Мы постепенно поднимали руки с цветками, и в коридоре становилось все веселее, краснее, и наши голоса крепли:
Налетает ветер,
Налетает ветер,
Тоненькие стебли
Гнет он до земли...
Мы стали размахивать маками, получилось поле маков, волнующихся под ветром.
Воодушевленные, мы продолжали:
Маленькая Майка
Вышла на лужайку...
Из-за кроватей вышла, стуча костылями, Тайка. Она начала собирать цветы, и пока она обходила кровати, мы все повторяли, как застрявшая пластинка:
Маленькая Майка,
Вышла на лужайку.
Маленькая Майка
Вышла на лужайку.
Вот Тайка доковыляла до последней в ряду кровати и «сорвала» последний цветок.
Букет скрывал ее лицо и едва помещался у нее в руке. Ей пришлось теперь идти на одном костыле. Зато цветы очень красиво колыхались от ее неровной походки.
А мы, торжествуя, с силой ударили свободными теперь руками в бубны и трензеля и грянули:
Сталину родному
Собрала букет!
Тайкин костыль, прислоненный к чьей-то кровати, поехал по скользкому полу и с грохотом упал. Но она даже не оглянулась и подошла к портрету Сталина, опираясь на оставшийся костыль и крепко прижимая к себе проволочные стебли наших маков.
Она отдала костыль нянечке, которая стояла к ней ближе всех, обеими руками, покачнувшись, протянула букет портрету. Мы дружно повторили:
Сталину родному
Собрала букет!
Тайка стояла, не шаталась, и мы загремели хором:
— Спасибо великому Сталину за наше счастливое детство!
Теперь Тайка сунула букет командиру прямо в лицо, она устала стоять на одной ноге без костыля.
А командир взял букет и вдруг заплакал. И опустил лицо в цветы.
Маленькая взъерошенная Тайка стояла перед ним, подняв лицо и разинув рот. Ее серый халат всегда сбивался из-за костылей, на груди и на спине получался мешок, как будто там были горбы.
Тайка совсем не была горбатой, у нее болел тазобедренный сустав и правая нога от этого сильно укоротилась. Ну подумаешь, хромота! А командир, наверное, подумал, что она и с хромотой и с горбами, и ему стало ее жалко...

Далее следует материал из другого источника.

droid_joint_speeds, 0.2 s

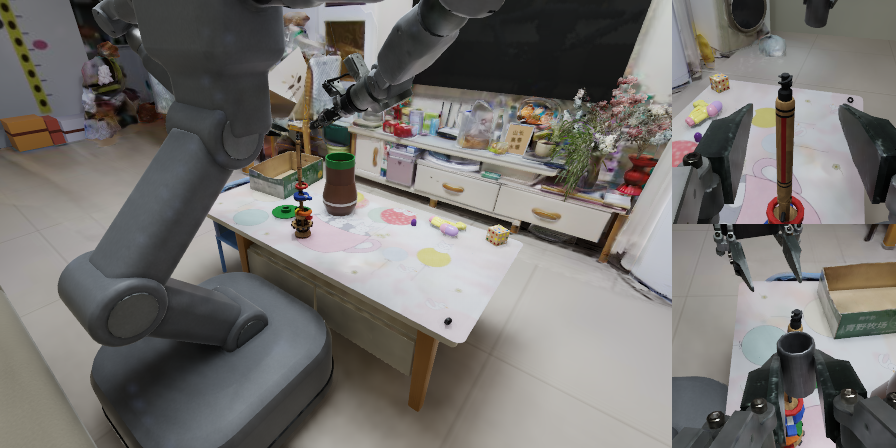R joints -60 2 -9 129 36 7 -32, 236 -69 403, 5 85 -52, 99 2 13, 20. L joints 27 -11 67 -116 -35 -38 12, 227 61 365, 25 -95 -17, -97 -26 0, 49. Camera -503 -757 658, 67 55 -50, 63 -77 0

Как мы были поражены, что настоящий боевой командир ни с того ни с сего, да еще на празднике, да еще перед всем честным народом и перед портретом товарища Сталина, заплакал! Как же так? Он же — взрослый! Он — военный! Он — командир!..
Мы притихли, как мыши.
Но тут доктор Ваграм Петрович улыбнулся Тайке, обнял ее, поцеловал в щеку и захлопал.

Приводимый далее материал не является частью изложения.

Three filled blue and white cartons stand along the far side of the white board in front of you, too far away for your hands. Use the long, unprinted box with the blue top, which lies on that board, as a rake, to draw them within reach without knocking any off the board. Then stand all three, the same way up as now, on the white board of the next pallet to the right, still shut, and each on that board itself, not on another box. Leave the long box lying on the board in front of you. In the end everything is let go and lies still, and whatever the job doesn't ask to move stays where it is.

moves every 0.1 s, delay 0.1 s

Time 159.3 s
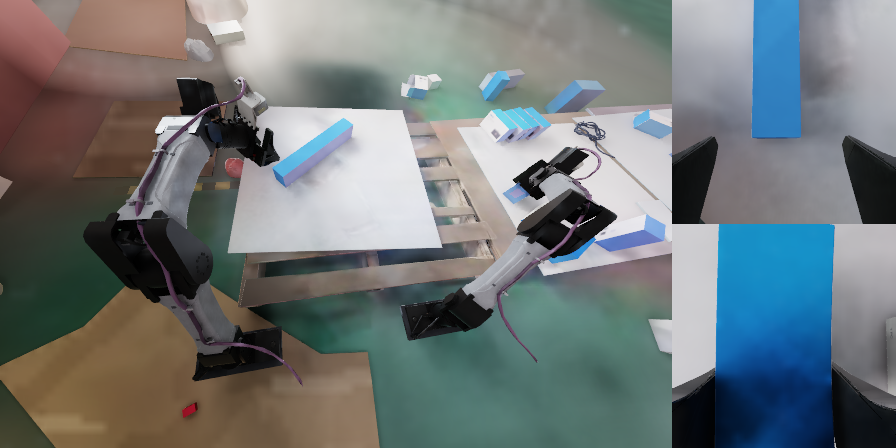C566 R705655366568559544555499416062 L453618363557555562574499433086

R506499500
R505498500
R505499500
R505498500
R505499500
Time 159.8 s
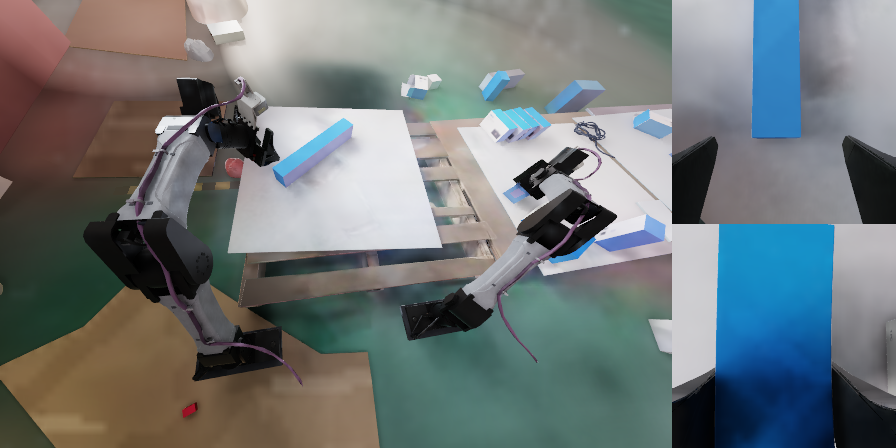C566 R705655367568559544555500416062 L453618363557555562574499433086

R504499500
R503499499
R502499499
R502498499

И все няни, сестры, врачи, воспитательницы и старшие дети захлопали. Тогда и мы принялись бить в ладоши, и Тайка, раскрасневшаяся и гордая, вернулась к своему упавшему костылю.
— А мой папа никогда не плачет! — говорили мы друг другу, когда нас развозили по палатам.
Наш номер с маками оказался лучшим! Нам дольше всех хлопали!
Нас очень хвалили за маки.
Да, наши маки были совсем как настоящие. Но их никогда не грело солнце, не качал ветер, в них не забирались пчелы, на них не падала утренняя роса. И живой водой их спрыснуть нельзя, они совсем размокнут, и бумага расползется, вылезет голая проволока и повиснут нитки в катышках клея...
Зато они будут стоять у портрета товарища Сталина на полочке! И все, кто на них посмотрит, скажет, что мы — молодцы, настоящие мастерицы... Может быть, даже кто-нибудь расскажет товарищу Сталину о наших маках... И он очень обрадуется.